This classic New England style clam chowder is the perfect comfort food for a chilly evening. It is made with tender clams, smoky bacon, potatoes, onions, and a creamy base. The flavors meld together to create a hearty and satisfying soup. Serve it with crusty bread or oyster crackers for a complete meal.
Ingredients
- 2 pounds fresh clams, scrubbed
- 4 slices bacon, chopped
- 1 medium onion, diced
- 2 cloves garlic, minced
- 2 bay leaves
- 2 cups potatoes, diced
- 2 cups clam juice
- 1 cup heavy cream
- Salt and pepper to taste
- Chopped fresh parsley for garnish
Directions
- In a large pot, place the clams and enough water to cover them. Bring to a boil and cook for about 5 minutes or until the clams open. Discard any unopened clams. Remove the clams from the shells and chop them. Set aside.

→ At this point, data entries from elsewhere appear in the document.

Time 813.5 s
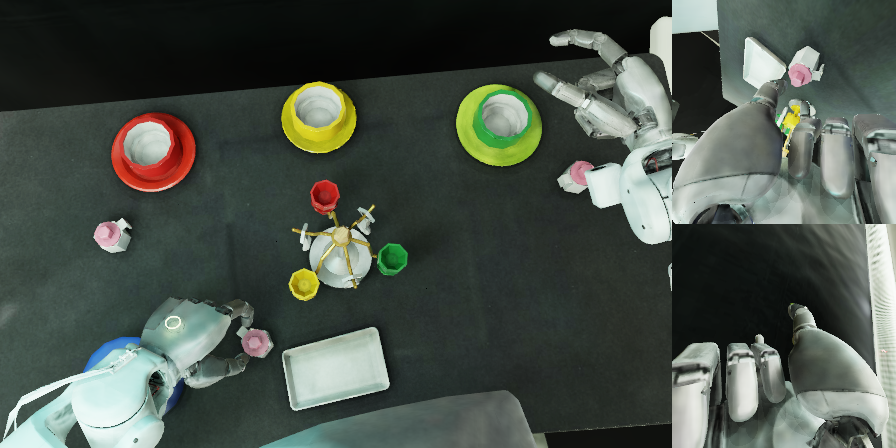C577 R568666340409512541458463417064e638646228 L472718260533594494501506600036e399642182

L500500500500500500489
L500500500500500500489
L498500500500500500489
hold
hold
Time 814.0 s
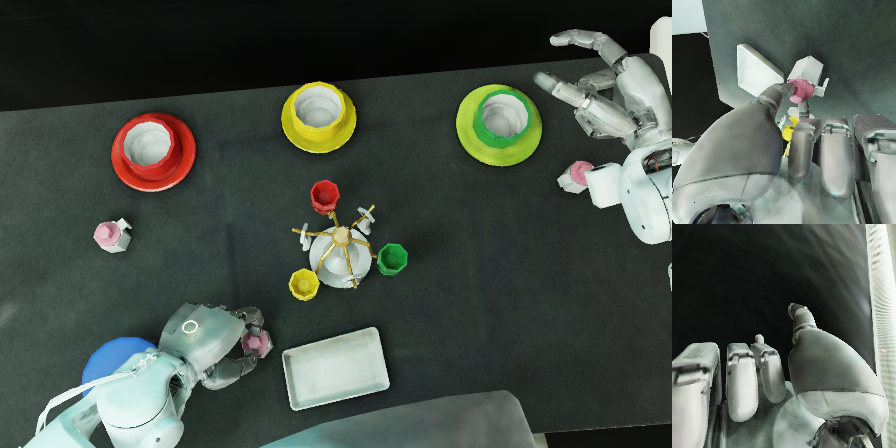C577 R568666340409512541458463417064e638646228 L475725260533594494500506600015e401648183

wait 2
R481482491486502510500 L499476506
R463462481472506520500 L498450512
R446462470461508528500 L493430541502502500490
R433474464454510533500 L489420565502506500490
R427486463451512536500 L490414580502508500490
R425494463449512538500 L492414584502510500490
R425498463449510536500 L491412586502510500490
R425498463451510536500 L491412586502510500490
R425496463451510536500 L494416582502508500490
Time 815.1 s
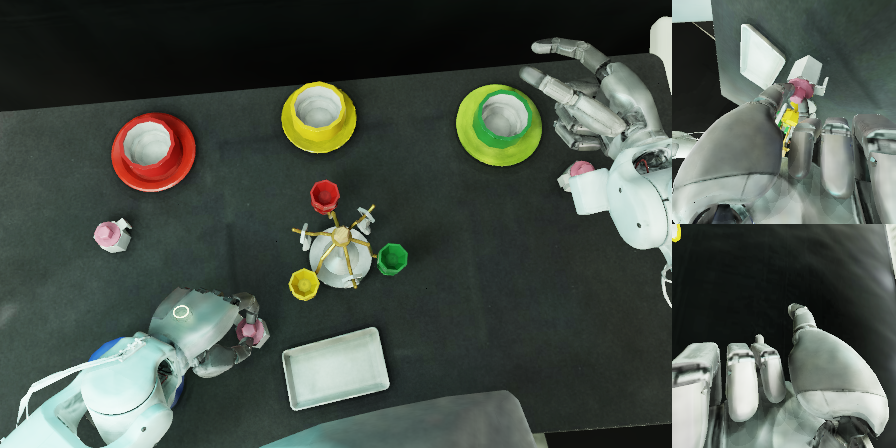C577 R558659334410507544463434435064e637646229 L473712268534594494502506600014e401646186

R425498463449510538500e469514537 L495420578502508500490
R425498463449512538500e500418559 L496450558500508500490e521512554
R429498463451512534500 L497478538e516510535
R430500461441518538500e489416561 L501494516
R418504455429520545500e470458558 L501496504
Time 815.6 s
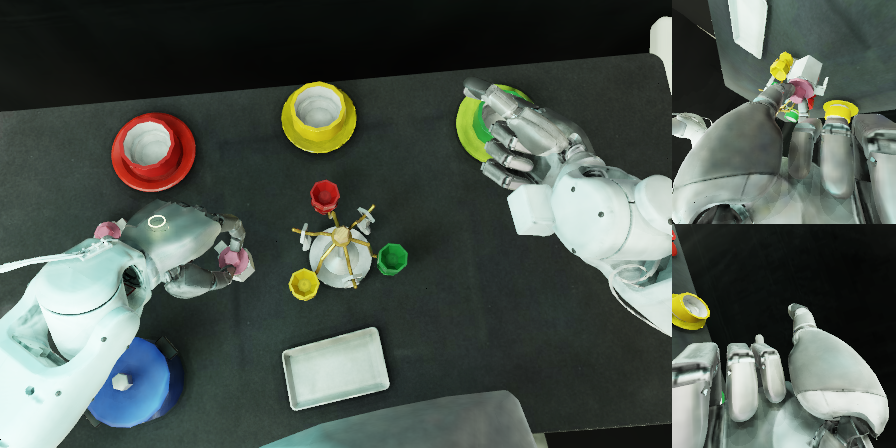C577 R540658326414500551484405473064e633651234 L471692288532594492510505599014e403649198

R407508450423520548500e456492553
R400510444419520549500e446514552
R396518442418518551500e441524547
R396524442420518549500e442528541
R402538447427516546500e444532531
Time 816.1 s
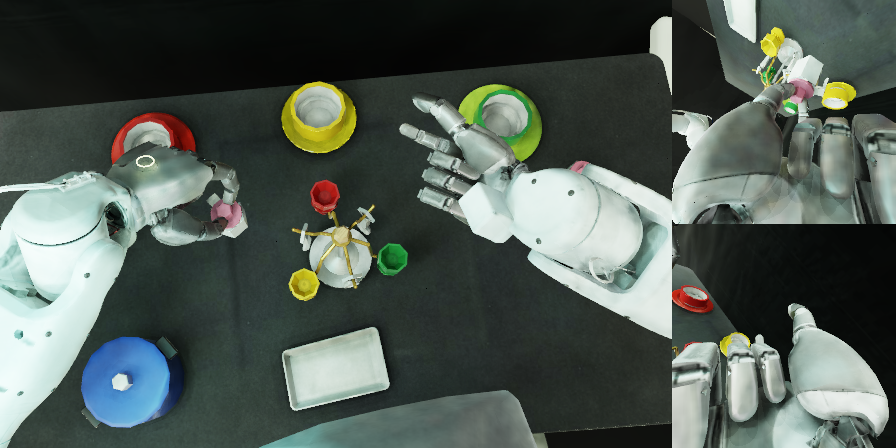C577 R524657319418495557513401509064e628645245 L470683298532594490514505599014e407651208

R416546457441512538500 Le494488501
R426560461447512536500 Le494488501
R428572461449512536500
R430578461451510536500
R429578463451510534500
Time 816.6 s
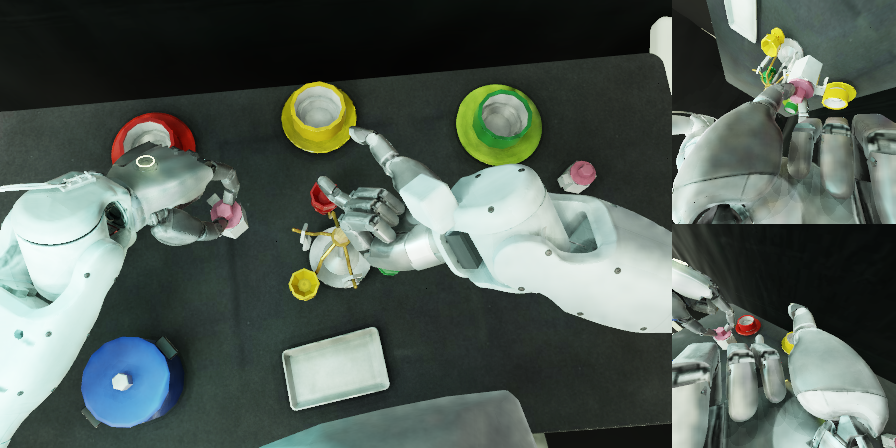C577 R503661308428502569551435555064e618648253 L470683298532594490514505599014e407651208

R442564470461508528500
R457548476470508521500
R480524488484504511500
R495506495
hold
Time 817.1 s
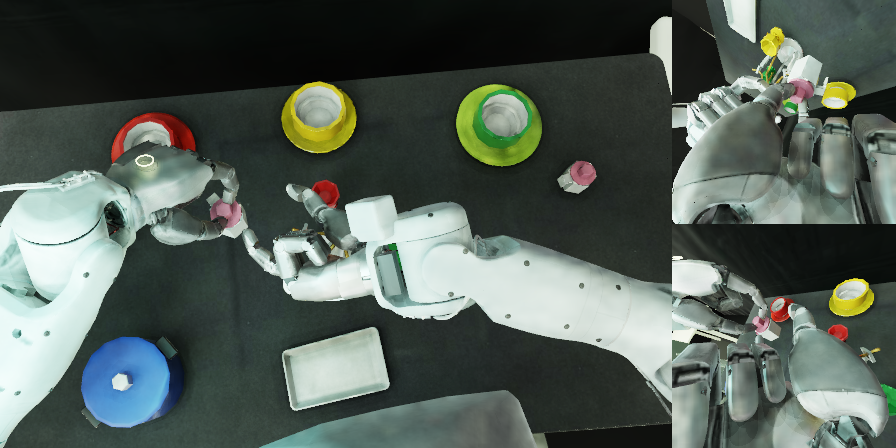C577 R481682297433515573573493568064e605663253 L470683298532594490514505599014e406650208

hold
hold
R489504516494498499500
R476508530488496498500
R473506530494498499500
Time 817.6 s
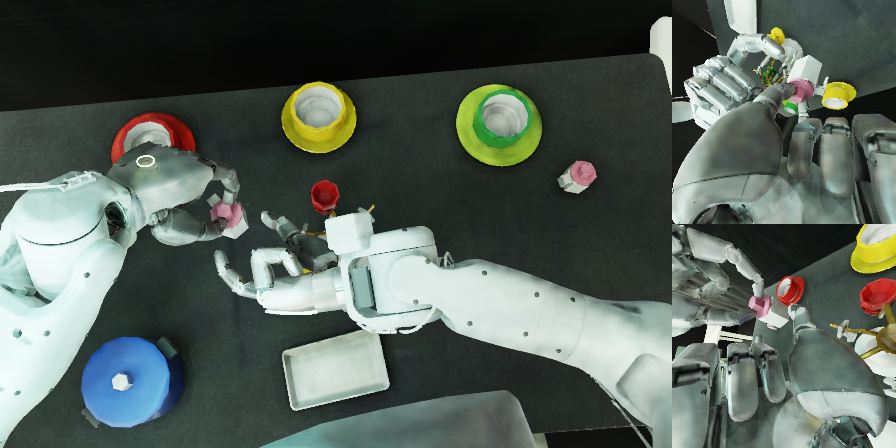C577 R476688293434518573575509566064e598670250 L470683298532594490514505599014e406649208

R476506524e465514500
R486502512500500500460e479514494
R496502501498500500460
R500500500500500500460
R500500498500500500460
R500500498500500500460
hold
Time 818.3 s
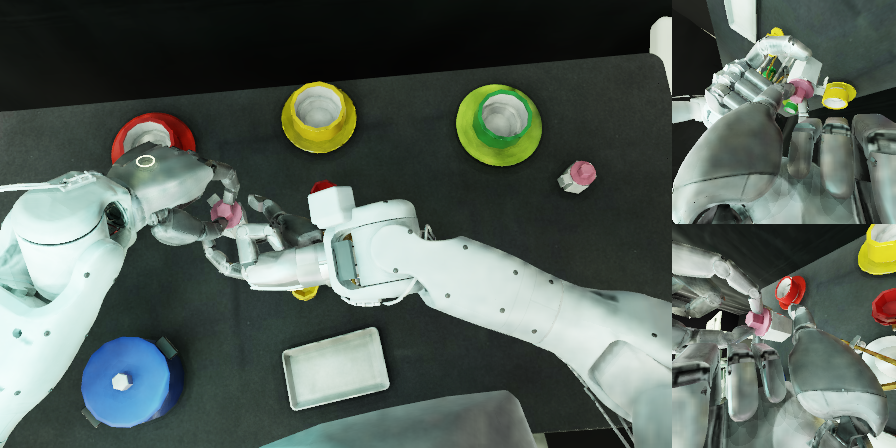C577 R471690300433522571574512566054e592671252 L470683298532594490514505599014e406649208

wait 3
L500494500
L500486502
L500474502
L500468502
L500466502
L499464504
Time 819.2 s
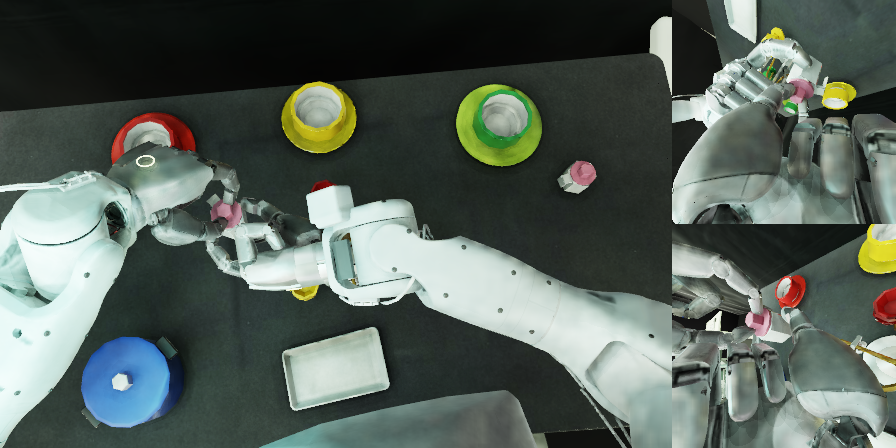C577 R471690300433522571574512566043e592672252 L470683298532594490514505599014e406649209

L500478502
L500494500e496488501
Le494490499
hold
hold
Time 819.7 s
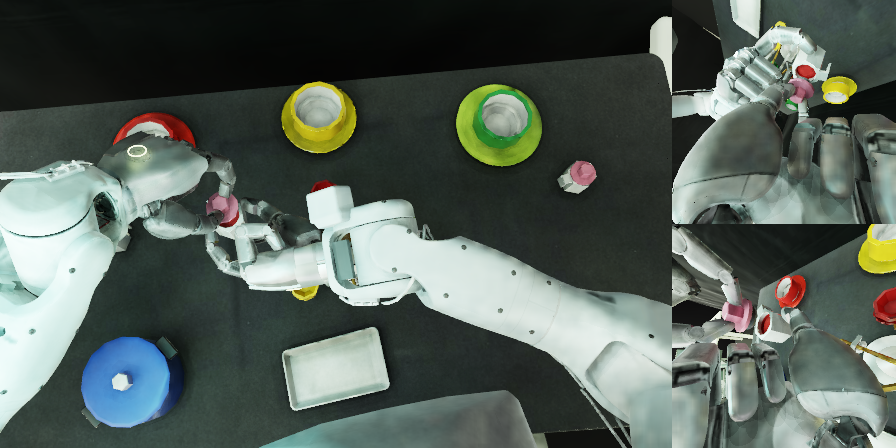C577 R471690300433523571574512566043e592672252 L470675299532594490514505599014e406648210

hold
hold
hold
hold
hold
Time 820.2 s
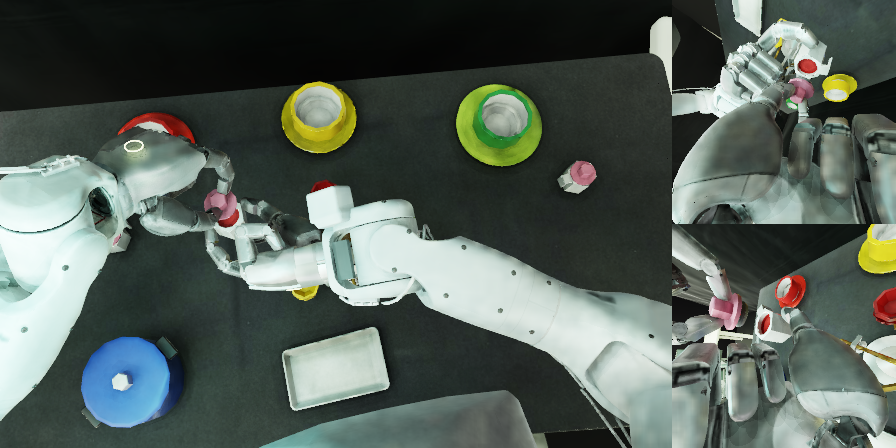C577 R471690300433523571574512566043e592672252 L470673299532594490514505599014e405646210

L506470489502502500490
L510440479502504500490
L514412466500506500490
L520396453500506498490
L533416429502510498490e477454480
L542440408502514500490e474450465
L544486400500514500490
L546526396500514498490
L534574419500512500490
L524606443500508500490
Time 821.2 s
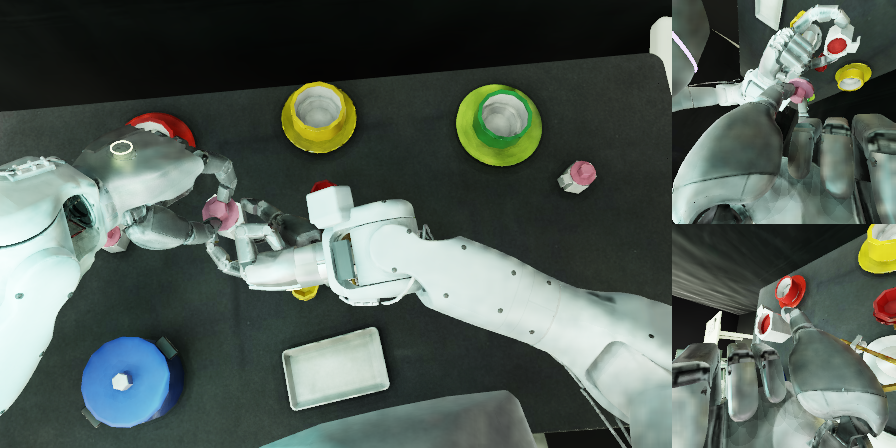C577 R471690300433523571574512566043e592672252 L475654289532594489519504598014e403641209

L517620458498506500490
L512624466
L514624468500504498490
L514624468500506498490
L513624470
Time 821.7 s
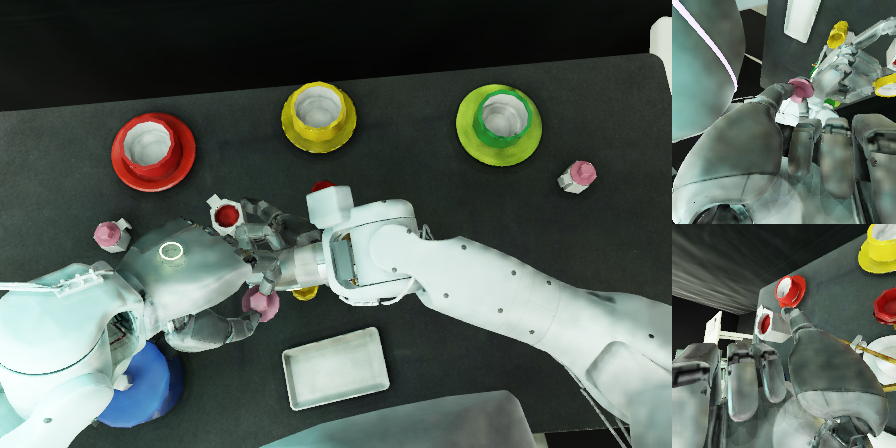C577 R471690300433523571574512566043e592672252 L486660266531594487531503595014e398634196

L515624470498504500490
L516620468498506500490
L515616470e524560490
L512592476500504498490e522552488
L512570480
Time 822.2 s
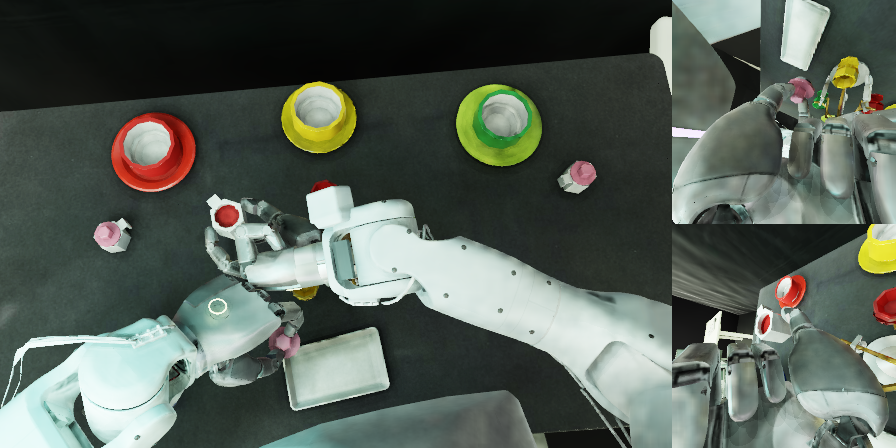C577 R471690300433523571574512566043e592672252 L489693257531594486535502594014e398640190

- In the same pot, cook the bacon over medium heat until crispy. Remove the bacon and set aside, leaving the bacon grease in the pot.
- Add the onion, garlic, and bay leaves to the pot with the bacon grease. Cook until the onion is translucent.
- Add the potatoes and clam juice to the pot. Bring to a boil, then reduce heat and simmer until the potatoes are tender.
- Stir in the chopped clams and heavy cream. Simmer for another 5 minutes. Season with salt and pepper to taste.
- Remove the bay leaves and discard. Ladle the chowder into bowls and garnish with the crispy bacon and chopped parsley. Serve hot.
Interesting Facts
New England clam chowder is also known as Boston clam chowder.
This recipe uses fresh clams, but canned clams can be substituted if fresh ones are not available.
Clam chowder has been a staple in New England cuisine since the 18th century.